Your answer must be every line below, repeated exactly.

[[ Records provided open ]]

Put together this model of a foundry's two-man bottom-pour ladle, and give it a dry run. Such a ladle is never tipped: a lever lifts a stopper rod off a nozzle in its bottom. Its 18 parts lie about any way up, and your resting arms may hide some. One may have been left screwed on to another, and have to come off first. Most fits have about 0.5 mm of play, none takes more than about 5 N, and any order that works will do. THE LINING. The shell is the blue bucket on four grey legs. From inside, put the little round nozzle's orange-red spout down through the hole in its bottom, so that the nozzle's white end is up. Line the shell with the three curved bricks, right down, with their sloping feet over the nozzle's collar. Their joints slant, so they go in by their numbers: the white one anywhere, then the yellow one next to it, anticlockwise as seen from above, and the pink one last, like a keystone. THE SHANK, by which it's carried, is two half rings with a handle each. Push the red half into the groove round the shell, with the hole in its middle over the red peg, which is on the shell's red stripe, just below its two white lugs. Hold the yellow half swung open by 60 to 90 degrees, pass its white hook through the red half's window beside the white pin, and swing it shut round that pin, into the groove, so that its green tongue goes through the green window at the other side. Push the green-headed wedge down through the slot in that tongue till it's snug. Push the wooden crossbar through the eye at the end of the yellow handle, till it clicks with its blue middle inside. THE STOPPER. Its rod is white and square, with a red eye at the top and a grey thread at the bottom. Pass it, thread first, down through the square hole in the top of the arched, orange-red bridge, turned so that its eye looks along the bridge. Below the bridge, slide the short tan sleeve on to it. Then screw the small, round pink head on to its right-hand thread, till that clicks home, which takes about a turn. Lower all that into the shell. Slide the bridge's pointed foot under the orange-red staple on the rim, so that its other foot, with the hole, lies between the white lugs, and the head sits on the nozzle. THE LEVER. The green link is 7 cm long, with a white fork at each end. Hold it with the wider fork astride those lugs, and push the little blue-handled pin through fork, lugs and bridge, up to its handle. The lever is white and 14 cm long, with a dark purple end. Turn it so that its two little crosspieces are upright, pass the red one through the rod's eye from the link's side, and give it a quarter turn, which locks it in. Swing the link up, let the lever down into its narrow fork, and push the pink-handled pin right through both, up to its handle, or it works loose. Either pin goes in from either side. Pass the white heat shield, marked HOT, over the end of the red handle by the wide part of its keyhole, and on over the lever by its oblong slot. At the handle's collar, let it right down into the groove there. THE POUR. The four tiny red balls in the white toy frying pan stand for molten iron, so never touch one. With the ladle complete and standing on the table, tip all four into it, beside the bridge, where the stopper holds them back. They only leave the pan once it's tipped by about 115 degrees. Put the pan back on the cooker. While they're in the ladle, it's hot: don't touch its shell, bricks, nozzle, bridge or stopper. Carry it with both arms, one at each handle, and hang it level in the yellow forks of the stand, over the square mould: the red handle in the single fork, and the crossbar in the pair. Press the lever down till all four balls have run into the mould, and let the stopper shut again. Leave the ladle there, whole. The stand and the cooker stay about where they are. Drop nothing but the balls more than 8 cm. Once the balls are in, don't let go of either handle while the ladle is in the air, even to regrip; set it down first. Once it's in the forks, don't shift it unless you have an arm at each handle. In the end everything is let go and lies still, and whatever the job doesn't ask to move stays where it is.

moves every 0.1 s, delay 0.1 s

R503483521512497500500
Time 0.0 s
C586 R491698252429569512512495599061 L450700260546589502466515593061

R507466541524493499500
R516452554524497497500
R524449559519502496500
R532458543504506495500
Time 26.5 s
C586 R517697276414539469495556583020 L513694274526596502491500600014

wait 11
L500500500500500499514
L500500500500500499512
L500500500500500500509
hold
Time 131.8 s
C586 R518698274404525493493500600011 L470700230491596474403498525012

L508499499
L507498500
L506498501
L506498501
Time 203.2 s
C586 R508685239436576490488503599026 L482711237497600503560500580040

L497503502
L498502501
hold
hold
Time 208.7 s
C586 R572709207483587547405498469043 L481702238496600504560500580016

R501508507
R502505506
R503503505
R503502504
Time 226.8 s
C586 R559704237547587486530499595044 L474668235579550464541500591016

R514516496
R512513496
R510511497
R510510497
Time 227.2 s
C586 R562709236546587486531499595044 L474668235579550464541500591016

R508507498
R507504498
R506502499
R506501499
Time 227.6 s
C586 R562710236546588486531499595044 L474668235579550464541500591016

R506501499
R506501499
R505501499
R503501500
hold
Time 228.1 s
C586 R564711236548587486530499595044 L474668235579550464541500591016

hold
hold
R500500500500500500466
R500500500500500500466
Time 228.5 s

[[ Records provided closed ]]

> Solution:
Put together this model of a foundry's two-man bottom-pour ladle, and give it a dry run. Such a ladle is never tipped: a lever lifts a stopper rod off a nozzle in its bottom. Its 18 parts lie about any way up, and your resting arms may hide some. One may have been left screwed on to another, and have to come off first. Most fits have about 0.5 mm of play, none takes more than about 5 N, and any order that works will do. THE LINING. The shell is the blue bucket on four grey legs. From inside, put the little round nozzle's orange-red spout down through the hole in its bottom, so that the nozzle's white end is up. Line the shell with the three curved bricks, right down, with their sloping feet over the nozzle's collar. Their joints slant, so they go in by their numbers: the white one anywhere, then the yellow one next to it, anticlockwise as seen from above, and the pink one last, like a keystone. THE SHANK, by which it's carried, is two half rings with a handle each. Push the red half into the groove round the shell, with the hole in its middle over the red peg, which is on the shell's red stripe, just below its two white lugs. Hold the yellow half swung open by 60 to 90 degrees, pass its white hook through the red half's window beside the white pin, and swing it shut round that pin, into the groove, so that its green tongue goes through the green window at the other side. Push the green-headed wedge down through the slot in that tongue till it's snug. Push the wooden crossbar through the eye at the end of the yellow handle, till it clicks with its blue middle inside. THE STOPPER. Its rod is white and square, with a red eye at the top and a grey thread at the bottom. Pass it, thread first, down through the square hole in the top of the arched, orange-red bridge, turned so that its eye looks along the bridge. Below the bridge, slide the short tan sleeve on to it. Then screw the small, round pink head on to its right-hand thread, till that clicks home, which takes about a turn. Lower all that into the shell. Slide the bridge's pointed foot under the orange-red staple on the rim, so that its other foot, with the hole, lies between the white lugs, and the head sits on the nozzle. THE LEVER. The green link is 7 cm long, with a white fork at each end. Hold it with the wider fork astride those lugs, and push the little blue-handled pin through fork, lugs and bridge, up to its handle. The lever is white and 14 cm long, with a dark purple end. Turn it so that its two little crosspieces are upright, pass the red one through the rod's eye from the link's side, and give it a quarter turn, which locks it in. Swing the link up, let the lever down into its narrow fork, and push the pink-handled pin right through both, up to its handle, or it works loose. Either pin goes in from either side. Pass the white heat shield, marked HOT, over the end of the red handle by the wide part of its keyhole, and on over the lever by its oblong slot. At the handle's collar, let it right down into the groove there. THE POUR. The four tiny red balls in the white toy frying pan stand for molten iron, so never touch one. With the ladle complete and standing on the table, tip all four into it, beside the bridge, where the stopper holds them back. They only leave the pan once it's tipped by about 115 degrees. Put the pan back on the cooker. While they're in the ladle, it's hot: don't touch its shell, bricks, nozzle, bridge or stopper. Carry it with both arms, one at each handle, and hang it level in the yellow forks of the stand, over the square mould: the red handle in the single fork, and the crossbar in the pair. Press the lever down till all four balls have run into the mould, and let the stopper shut again. Leave the ladle there, whole. The stand and the cooker stay about where they are. Drop nothing but the balls more than 8 cm. Once the balls are in, don't let go of either handle while the ladle is in the air, even to regrip; set it down first. Once it's in the forks, don't shift it unless you have an arm at each handle. In the end everything is let go and lies still, and whatever the job doesn't ask to move stays where it is.

moves every 0.1 s, delay 0.1 s

R503483521512497500500
Time 0.0 s
C586 R491698252429569512512495599061 L450700260546589502466515593061

R507466541524493499500
R516452554524497497500
R524449559519502496500
R532458543504506495500
Time 26.5 s
C586 R517697276414539469495556583020 L513694274526596502491500600014

wait 11
L500500500500500499514
L500500500500500499512
L500500500500500500509
hold
Time 131.8 s
C586 R518698274404525493493500600011 L470700230491596474403498525012

L508499499
L507498500
L506498501
L506498501
Time 203.2 s
C586 R508685239436576490488503599026 L482711237497600503560500580040

L497503502
L498502501
hold
hold
Time 208.7 s
C586 R572709207483587547405498469043 L481702238496600504560500580016

R501508507
R502505506
R503503505
R503502504
Time 226.8 s
C586 R559704237547587486530499595044 L474668235579550464541500591016

R514516496
R512513496
R510511497
R510510497
Time 227.2 s
C586 R562709236546587486531499595044 L474668235579550464541500591016

R508507498
R507504498
R506502499
R506501499
Time 227.6 s
C586 R562710236546588486531499595044 L474668235579550464541500591016

R506501499
R506501499
R505501499
R503501500
hold
Time 228.1 s
C586 R564711236548587486530499595044 L474668235579550464541500591016

hold
hold
R500500500500500500466
R500500500500500500466
Time 228.5 s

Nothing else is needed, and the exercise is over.